Re: [PATCH] powerpc/603: Fix protection of user pages mapped with PROT_NONE

From: Christophe Leroy
Date: Mon Feb 01 2021 - 06:40:09 EST




Le 01/02/2021 à 11:22, PLATTNER Christoph a écrit :
Hello to all, and thank you very much for first and second fast response.

I do not have a long history on PowerPC MMU environment, I hacked into this topic
for about 3 months for analyzing that problem- so, sorry, if I am wrong in some points ...

Yes you are wrong on some points, sorry, see below.



What I learn so far from this MPC5121e (variant of e300c4 core):
- It uses book3s32 hash-code, but it DOES NOT provide KEY hash method, so always the
branch "if (! Hash) ...." is taken, so, I assume that "key 0" and "key 1" setups are not
used on this CPU (not supporting MMU_FTR_HPTE_TABLE)

hash method is not used, this is SW TLB loading that is used, but still, all the PP and Ks/Kp keys defined in the segment register are used, see e300 core reference manual §6.4.2 Page Memory Protection

- The PP bits are NOT checked by the CPU in HW, even if set to 00, the CPU does not react.
As far I have understood, the TLB miss routines are responsible for checking permissions.
The TLB miss routines check the Linux PTE styled entries and generates the PP bits
for the TLB entry. The PowerPC PP bits are never check elsewhere on that CPU models ...

PP bits ARE checked hoppefully.

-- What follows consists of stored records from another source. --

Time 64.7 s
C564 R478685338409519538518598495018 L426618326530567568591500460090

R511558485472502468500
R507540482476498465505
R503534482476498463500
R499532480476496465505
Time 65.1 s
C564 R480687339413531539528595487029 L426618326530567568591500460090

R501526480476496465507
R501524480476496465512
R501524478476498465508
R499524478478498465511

If it was not the case, then the TLB miss routines would install a TLB on a read, then the user could do a write without any verification being done ?

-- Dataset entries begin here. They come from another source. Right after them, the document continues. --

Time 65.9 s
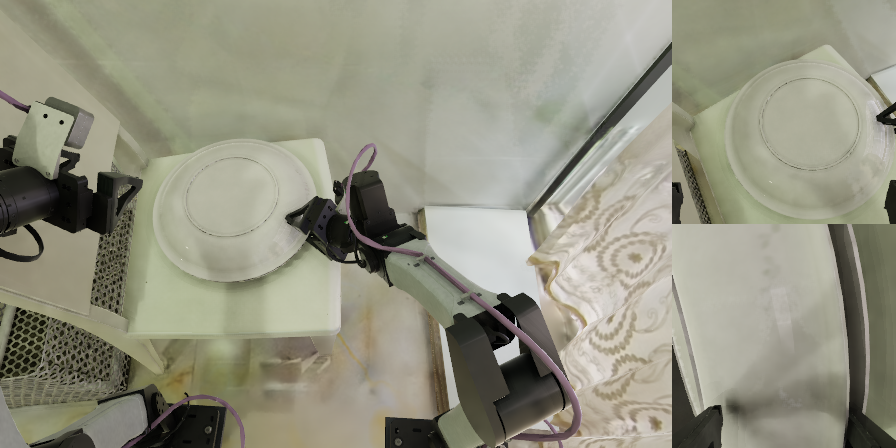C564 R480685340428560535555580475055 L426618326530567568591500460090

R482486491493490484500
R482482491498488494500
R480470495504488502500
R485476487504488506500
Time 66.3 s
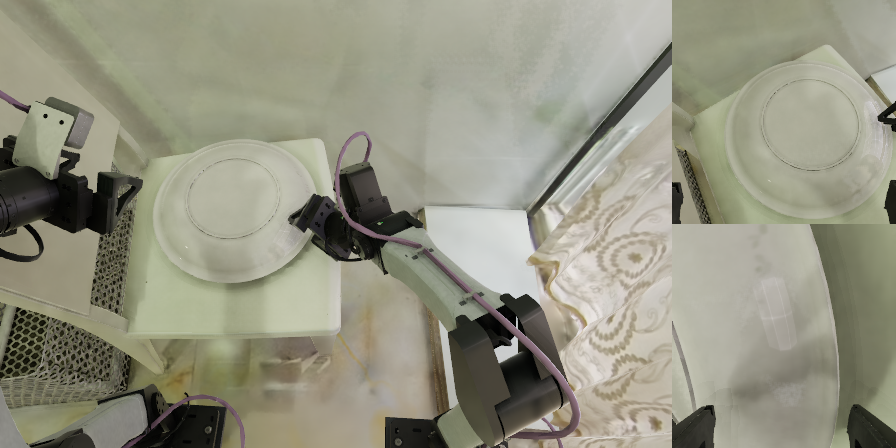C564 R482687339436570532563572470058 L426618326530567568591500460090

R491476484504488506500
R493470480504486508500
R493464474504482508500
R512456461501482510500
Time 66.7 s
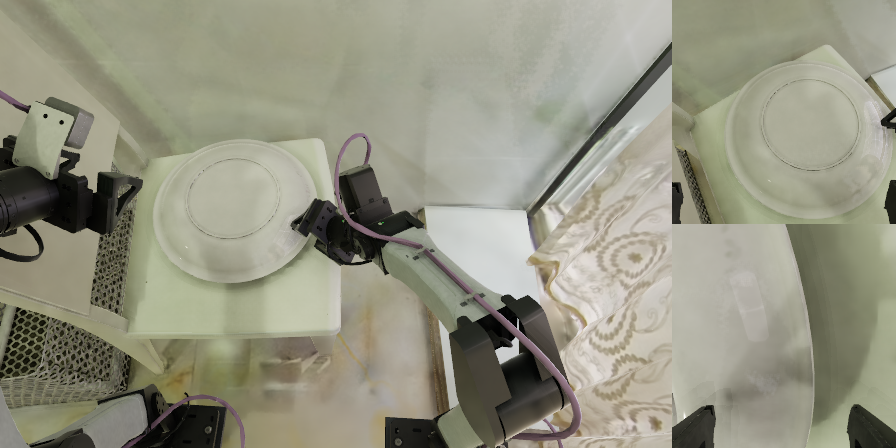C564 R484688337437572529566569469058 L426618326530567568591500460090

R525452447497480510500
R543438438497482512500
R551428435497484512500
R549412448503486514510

Refer to e300 Core reference Manual, §6.1.4 Memory Protection Facilities

As I explained in the patch, the problem is not that the HW doesn't check the permission. It is that user accessed been done with key 0 as programmed in the segment registers, PP 00 means RW access.

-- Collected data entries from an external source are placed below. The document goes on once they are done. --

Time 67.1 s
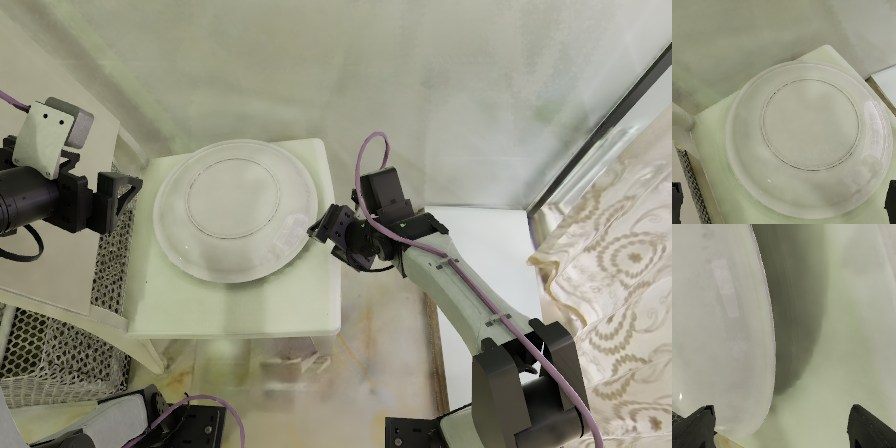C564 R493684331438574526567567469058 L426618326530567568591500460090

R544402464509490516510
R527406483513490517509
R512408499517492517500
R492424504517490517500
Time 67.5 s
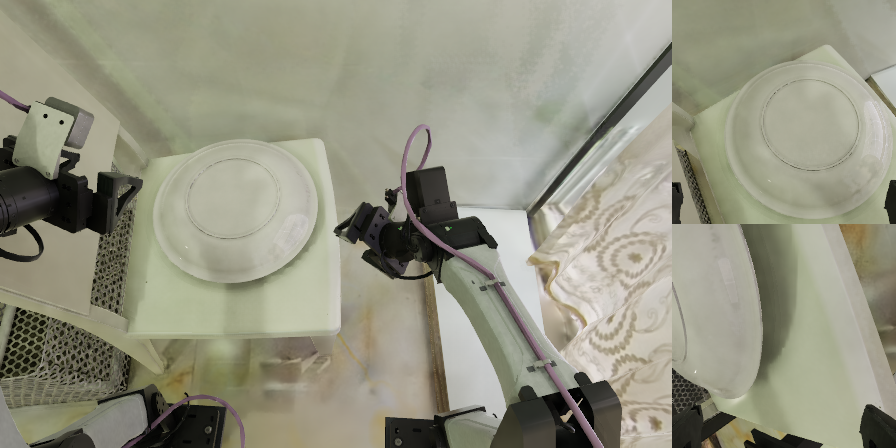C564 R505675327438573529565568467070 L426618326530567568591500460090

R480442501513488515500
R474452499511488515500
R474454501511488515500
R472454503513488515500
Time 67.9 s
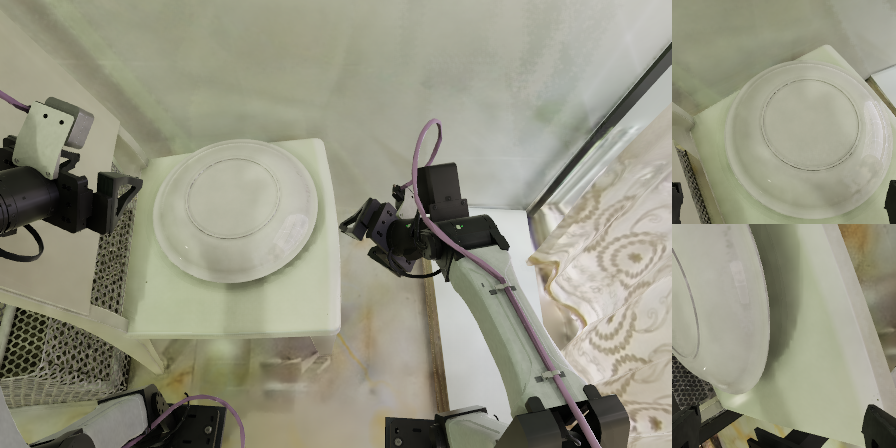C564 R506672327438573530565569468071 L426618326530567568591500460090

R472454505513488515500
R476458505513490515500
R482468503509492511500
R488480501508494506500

- The PTE entries in Linux are fully "void" in sense of this CPU type, as this CPU does not
read any PTEs from RAM (no HW support in contrast to x86 or ARM or later ppc...).

No, the PTE are read by the TLB miss exception handlers and writen into TLB entries.


In summary - as far as I understand it now - we have to handle the PTE bits differently
(Linux style) for PROT_NONE permissions - OR - we have to expand the permission
checking like my proposed experimental patch. (PROT_NONE is not NUMA related only,
but may not used very often ...).

Yes, expanding the permission checking is the easiest solution, hence the patch I sent out based on your proposal.


Another related point:
According e300 RM (manual) the ACCESSED bit in the PTE shall be set on TLB miss, as
it is an indication, that page is used. In 4.4 kernel this write back of the _PAGE_ACCESSED
bit was performed after successful permission check:

bne- DataAddressInvalid /* return if access not permitted */
ori r0,r0,_PAGE_ACCESSED /* set _PAGE_ACCESSED in pte */
/*
* NOTE! We are assuming this is not an SMP system, otherwise
* we would need to update the pte atomically with lwarx/stwcx.
*/
stw r0,0(r2) /* update PTE (accessed bit) */
/* Convert linux-style PTE to low word of PPC-style PTE */

Bit is set (ori ...) and written back (stw ...) to Linux PTE. May be, this is not needed, as the
PTE is never seen by the PPC chip. But I do not understand, WHY the PAGE_ACCCESSED
is used for permission check in the late 5.4 kernel (not used in 4.4 kernel):

cmplw 0,r1,r3
mfspr r2, SPRN_SDR1
li r1, _PAGE_PRESENT | _PAGE_ACCESSED
rlwinm r2, r2, 28, 0xfffff000
bgt- 112f

What is the reason or relevance for checking this here ?
Was not checked in 4.4, bit or-ed afterwards, as it is accessed now.
Do you know the reason of change on this point ?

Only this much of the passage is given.